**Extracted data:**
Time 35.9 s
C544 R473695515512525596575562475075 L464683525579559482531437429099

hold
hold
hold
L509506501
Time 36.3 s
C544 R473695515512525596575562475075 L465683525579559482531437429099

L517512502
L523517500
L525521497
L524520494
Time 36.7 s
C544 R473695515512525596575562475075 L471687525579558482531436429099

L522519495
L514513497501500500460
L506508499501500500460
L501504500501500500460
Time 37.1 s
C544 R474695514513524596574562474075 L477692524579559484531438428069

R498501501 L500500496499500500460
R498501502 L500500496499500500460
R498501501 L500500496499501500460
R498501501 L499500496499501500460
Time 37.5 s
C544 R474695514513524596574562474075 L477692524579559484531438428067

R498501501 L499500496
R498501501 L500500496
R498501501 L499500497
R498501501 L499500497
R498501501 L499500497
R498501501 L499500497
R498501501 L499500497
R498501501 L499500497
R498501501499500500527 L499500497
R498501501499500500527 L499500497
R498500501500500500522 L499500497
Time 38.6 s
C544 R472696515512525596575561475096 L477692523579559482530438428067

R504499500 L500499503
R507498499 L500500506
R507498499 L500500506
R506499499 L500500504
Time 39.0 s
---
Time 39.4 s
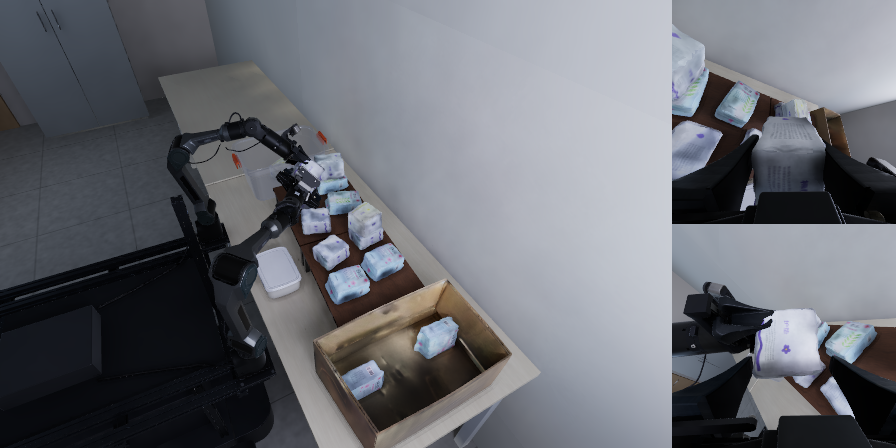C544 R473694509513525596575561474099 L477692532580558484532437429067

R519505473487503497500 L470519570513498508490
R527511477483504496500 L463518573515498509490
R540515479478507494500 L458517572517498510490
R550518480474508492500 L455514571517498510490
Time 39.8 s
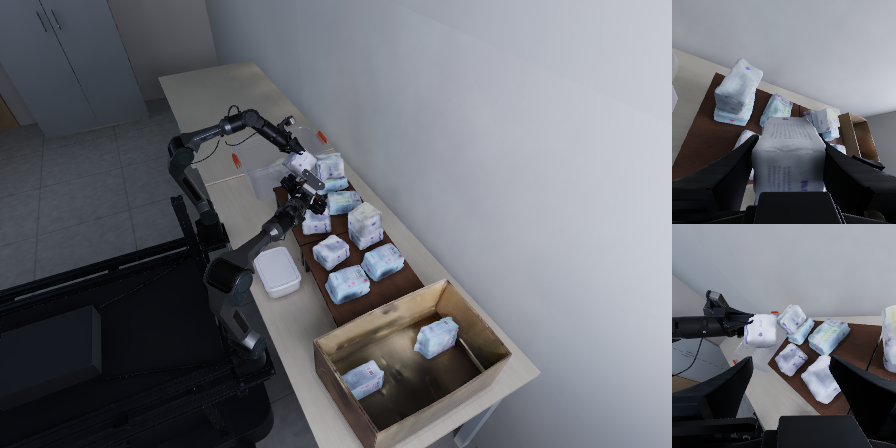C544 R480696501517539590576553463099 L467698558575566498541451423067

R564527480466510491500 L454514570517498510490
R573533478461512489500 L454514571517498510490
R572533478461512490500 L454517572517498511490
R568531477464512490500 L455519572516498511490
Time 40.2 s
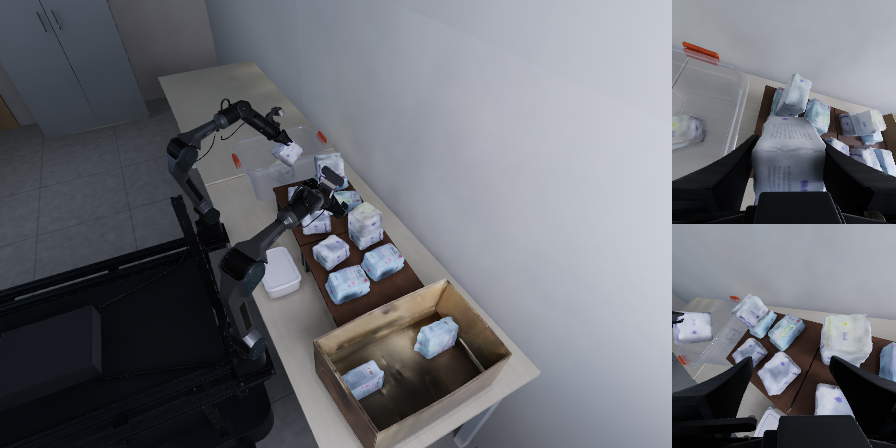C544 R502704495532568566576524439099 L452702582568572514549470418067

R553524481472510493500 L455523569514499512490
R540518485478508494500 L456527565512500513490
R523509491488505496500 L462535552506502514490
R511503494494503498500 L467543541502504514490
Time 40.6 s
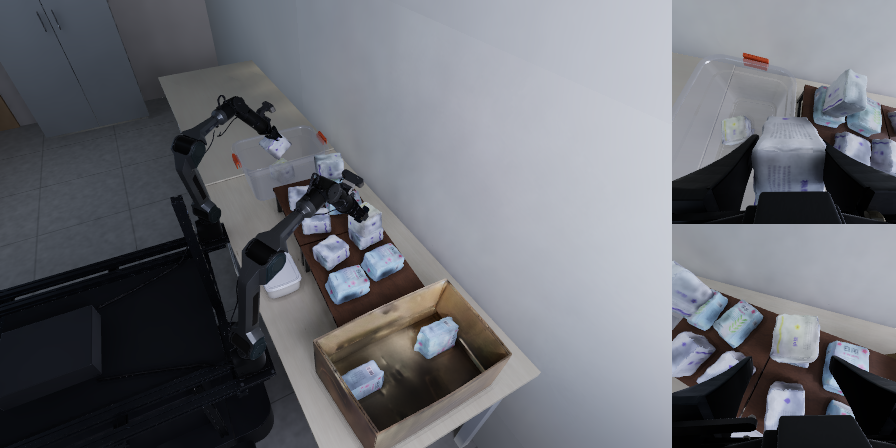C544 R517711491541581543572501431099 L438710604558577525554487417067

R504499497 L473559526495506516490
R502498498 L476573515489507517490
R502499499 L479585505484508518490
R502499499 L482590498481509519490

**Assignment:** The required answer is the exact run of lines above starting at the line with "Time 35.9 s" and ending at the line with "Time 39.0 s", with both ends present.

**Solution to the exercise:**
Time 35.9 s
C544 R473695515512525596575562475075 L464683525579559482531437429099

hold
hold
hold
L509506501
Time 36.3 s
C544 R473695515512525596575562475075 L465683525579559482531437429099

L517512502
L523517500
L525521497
L524520494
Time 36.7 s
C544 R473695515512525596575562475075 L471687525579558482531436429099

L522519495
L514513497501500500460
L506508499501500500460
L501504500501500500460
Time 37.1 s
C544 R474695514513524596574562474075 L477692524579559484531438428069

R498501501 L500500496499500500460
R498501502 L500500496499500500460
R498501501 L500500496499501500460
R498501501 L499500496499501500460
Time 37.5 s
C544 R474695514513524596574562474075 L477692524579559484531438428067

R498501501 L499500496
R498501501 L500500496
R498501501 L499500497
R498501501 L499500497
R498501501 L499500497
R498501501 L499500497
R498501501 L499500497
R498501501 L499500497
R498501501499500500527 L499500497
R498501501499500500527 L499500497
R498500501500500500522 L499500497
Time 38.6 s
C544 R472696515512525596575561475096 L477692523579559482530438428067

R504499500 L500499503
R507498499 L500500506
R507498499 L500500506
R506499499 L500500504
Time 39.0 s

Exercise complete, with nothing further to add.